You must bring up the activity to have for all things in life the courage and also the will, the effort, to form your own judgement. Because it is being lost. And yes, I don’t want to appear as a conspiracy theorist, but one might think that there is a certain power at work, and that could very well be a supersensible power, or a sub-sensible one; it doesn’t have to be some outer brotherhood or something like that — but that there is a power at work that also wants it that way, that the human being gradually lays aside his independence of his own free will. Nobody says that you must do that, but you just do it, because it is much easier to lean on what others think and say, and to lean on what presents itself to you, let’s say, emotionally from the outside.
That is something quite different from asking yourself inwardly, in all things: how do I want to stand in relation to this? That takes effort — you have to collect data, you have to weigh one thing against another, and you have to have a kind of inner “measuring instrument” to feel, to experience whether something is true or not. You also have to develop that; it’s all quite a business. It is much easier simply to turn on the TV or YouTube and then watch another broadcast or a short film, and then see all those images and let your opinion be formed by what is served to you. That is what I find worrying about the course of these elections in the Netherlands — that it shows a symptom of a weakening of the faculty of judgement.

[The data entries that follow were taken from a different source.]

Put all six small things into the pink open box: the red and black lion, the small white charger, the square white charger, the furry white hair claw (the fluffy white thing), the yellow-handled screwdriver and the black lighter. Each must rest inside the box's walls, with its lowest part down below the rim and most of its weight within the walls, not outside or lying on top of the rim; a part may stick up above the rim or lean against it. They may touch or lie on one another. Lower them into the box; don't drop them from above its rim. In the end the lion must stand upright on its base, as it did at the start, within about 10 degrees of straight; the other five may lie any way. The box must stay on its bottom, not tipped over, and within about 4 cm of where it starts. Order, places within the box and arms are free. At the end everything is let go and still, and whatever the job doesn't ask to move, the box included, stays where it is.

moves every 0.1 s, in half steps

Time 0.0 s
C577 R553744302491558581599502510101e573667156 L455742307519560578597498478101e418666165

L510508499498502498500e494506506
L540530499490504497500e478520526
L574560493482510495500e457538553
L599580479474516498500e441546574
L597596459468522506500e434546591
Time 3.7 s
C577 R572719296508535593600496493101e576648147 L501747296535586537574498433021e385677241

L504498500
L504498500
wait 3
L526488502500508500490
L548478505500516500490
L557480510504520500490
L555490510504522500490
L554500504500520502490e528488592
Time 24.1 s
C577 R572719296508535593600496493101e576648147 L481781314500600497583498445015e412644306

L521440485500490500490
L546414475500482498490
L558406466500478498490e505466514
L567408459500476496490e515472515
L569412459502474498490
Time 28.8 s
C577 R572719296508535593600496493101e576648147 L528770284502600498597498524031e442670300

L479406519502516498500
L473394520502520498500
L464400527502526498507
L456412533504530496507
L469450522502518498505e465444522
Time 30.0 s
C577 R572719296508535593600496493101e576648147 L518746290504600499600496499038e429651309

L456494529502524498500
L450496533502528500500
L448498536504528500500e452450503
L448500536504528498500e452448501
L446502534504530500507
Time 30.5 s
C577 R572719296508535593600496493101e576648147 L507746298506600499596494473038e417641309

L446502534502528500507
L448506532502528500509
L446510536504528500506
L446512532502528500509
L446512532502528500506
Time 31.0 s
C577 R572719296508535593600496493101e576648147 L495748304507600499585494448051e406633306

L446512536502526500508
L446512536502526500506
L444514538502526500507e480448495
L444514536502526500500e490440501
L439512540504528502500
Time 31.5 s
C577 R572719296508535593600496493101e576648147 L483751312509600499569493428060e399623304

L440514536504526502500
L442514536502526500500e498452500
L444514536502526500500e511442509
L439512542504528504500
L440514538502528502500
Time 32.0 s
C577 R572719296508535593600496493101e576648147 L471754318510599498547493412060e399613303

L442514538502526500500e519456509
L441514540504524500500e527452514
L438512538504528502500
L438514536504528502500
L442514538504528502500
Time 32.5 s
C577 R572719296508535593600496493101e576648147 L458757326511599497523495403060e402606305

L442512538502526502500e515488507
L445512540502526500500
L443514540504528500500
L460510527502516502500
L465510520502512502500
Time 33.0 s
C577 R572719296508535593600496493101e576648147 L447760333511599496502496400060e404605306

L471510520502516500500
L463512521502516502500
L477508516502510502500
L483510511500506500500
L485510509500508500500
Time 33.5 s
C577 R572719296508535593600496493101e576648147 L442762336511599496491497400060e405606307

And that weakening is also supported by the fact that we are allowed to find less and less. We have freedom of expression, that’s what it’s called, but it is becoming more and more difficult to dare to express an opinion freely. As long as it lies in the stream of what is accepted, you can say anything; but if you would find something else that goes against it, that goes against certain movements that simply exist, yes, then you can get into real trouble. So the freely formed judgement is, in that sense, also made more difficult. I have often spoken in these videos about the development of thinking. I have also spoken about the necessity that we, as human beings, learn to recognise that the world as it appears to us is not the whole.
That in this world a spiritual reality is at work, which gives form and shape. And that world of spiritual reality — let’s say, the lowest level of it that we can reach immediately — is the stage of pure, willed, independent thinking. So I will talk a bit more about that in the coming time. I know that many people have no desire at all to listen to that. But well, what can one do? I see it as an absolute necessity that a call is made to humanity: Go and think without support, whatever you want to think. Do not lean on what exists, but lean on what your pure part of the heart lets you think. So far my reflection concerning last week’s elections.